OXIDATION CHARACTERISTICS OF THERMAL-SPRAYED COBALT-BASED SUPERALLOY COATINGS: A REVIEW

Abstract

Superalloys go through cyclic oxidation which refers to the progression of reputed exposure of materials to alternating oxidizing and non-oxidizing environments at high temperatures. The oxidation behavior of cobalt-based superalloy coatings depends on several variables, including the environment, surface roughness, manufacturing conditions, & coating composition. Because of their higher temperatures and protective oxide layer, coatings with a greater cobalt concentration are more oxidation-resistant. The behavior of oxidation is influenced by surface roughness, where rough surfaces offer greater surface area to oxidation while smooth surfaces decrease interaction with the environment.
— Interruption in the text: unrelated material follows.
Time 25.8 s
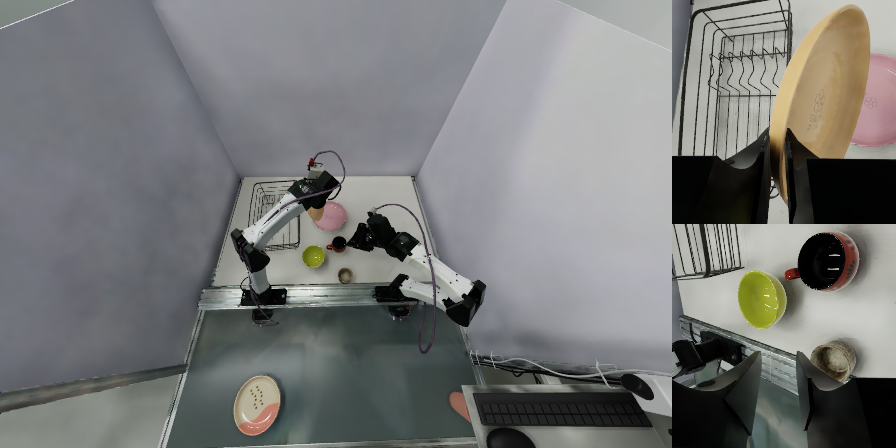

The microstructure and porosity of the coating are further impacted by processing variables used in thermal spraying, including temperature, particles velocity, and spray distance. Adding reactive components to the coating composition, such as silicon and aluminum, and applying post-treatments like nitriding or sealing are two ways to increase oxidation resistance. A greater temperature and particle speed can lead to a denser with less porous covering, improving the oxidation process resistance. The two typically used heat spraying techniques are high-velocity oxy-fuel (HVOF) and plasma spraying. To increase the resistance to oxidation of thermal spray cobalt-based superalloy coating, some strategies have been devised, such as inclusion of reactive materials, such as aluminum and silicon, which is the coating composition. These elements may establish an oxide layer protecting the coating’s appearance, preventing further oxidation.